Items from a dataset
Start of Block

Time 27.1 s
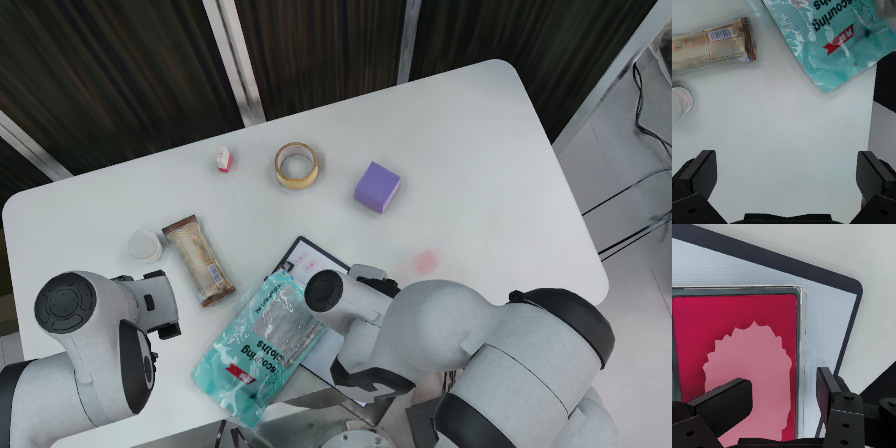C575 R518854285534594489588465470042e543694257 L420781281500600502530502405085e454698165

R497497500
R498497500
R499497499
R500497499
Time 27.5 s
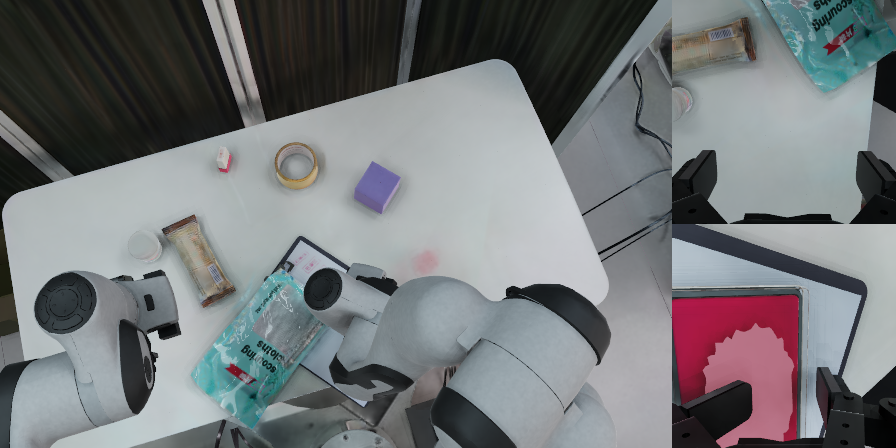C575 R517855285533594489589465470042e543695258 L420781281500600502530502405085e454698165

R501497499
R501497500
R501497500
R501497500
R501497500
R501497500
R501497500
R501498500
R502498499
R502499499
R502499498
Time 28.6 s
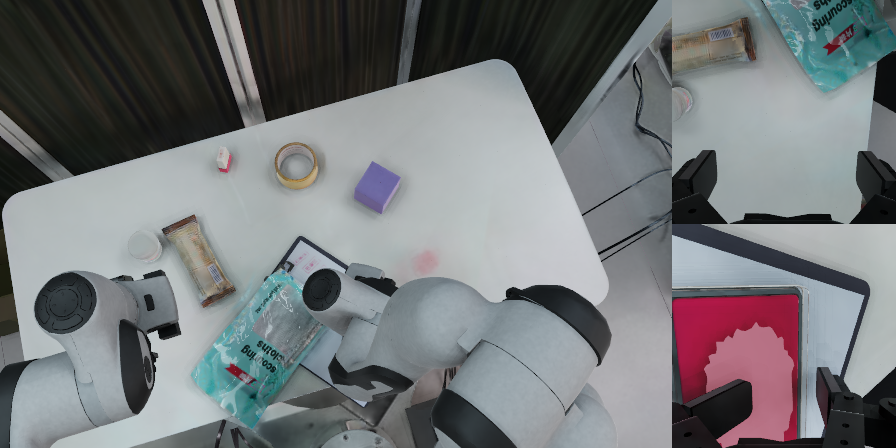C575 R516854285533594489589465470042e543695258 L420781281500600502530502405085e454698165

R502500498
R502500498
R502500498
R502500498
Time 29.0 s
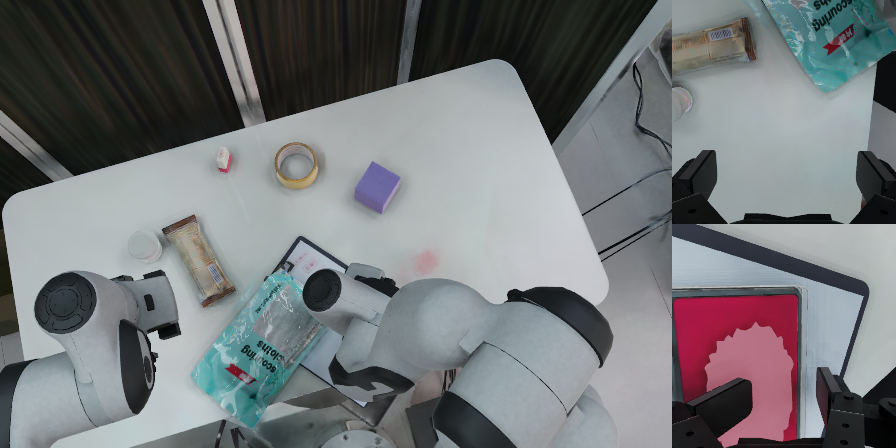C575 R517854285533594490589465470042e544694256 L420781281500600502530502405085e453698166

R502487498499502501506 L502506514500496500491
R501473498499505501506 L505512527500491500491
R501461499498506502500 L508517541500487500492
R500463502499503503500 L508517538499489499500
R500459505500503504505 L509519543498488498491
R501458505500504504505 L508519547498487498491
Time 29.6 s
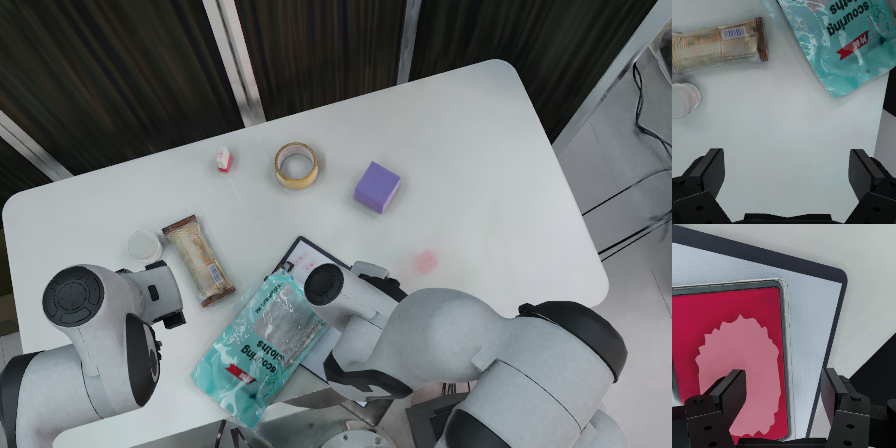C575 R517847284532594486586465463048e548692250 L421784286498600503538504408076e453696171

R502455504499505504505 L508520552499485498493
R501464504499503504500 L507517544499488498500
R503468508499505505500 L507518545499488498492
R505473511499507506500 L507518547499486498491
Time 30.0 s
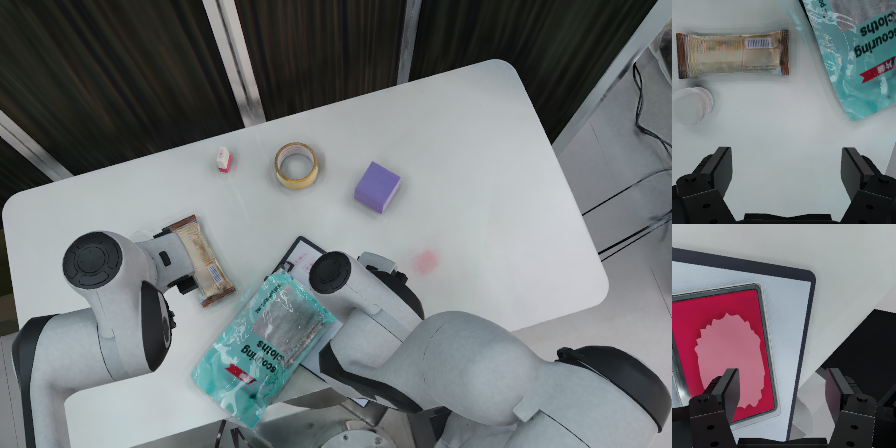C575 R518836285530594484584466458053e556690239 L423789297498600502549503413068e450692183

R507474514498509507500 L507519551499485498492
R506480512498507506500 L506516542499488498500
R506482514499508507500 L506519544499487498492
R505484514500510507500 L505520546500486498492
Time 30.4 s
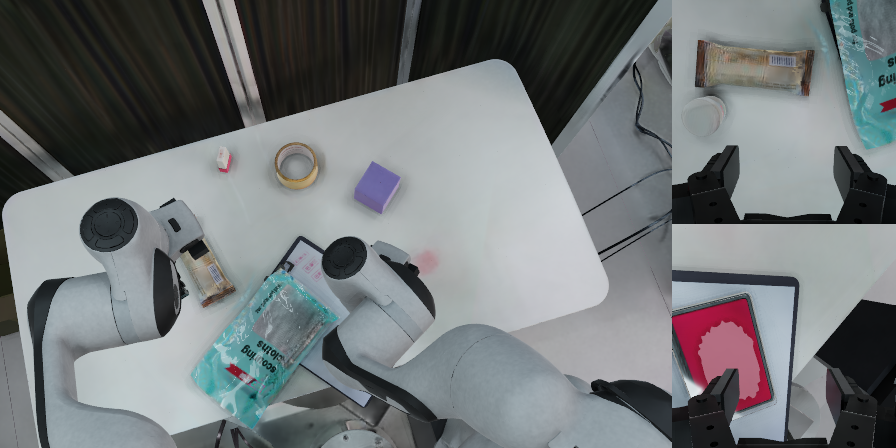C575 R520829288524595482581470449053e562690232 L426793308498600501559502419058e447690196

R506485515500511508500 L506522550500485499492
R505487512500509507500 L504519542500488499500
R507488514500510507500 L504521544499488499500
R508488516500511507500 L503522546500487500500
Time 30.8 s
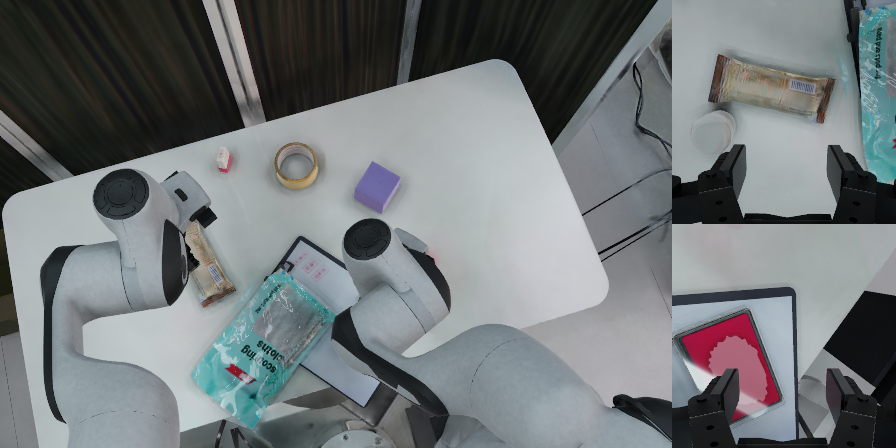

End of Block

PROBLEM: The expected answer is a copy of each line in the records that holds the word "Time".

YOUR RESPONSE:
Time 27.1 s
Time 27.5 s
Time 28.6 s
Time 29.0 s
Time 29.6 s
Time 30.0 s
Time 30.4 s
Time 30.8 s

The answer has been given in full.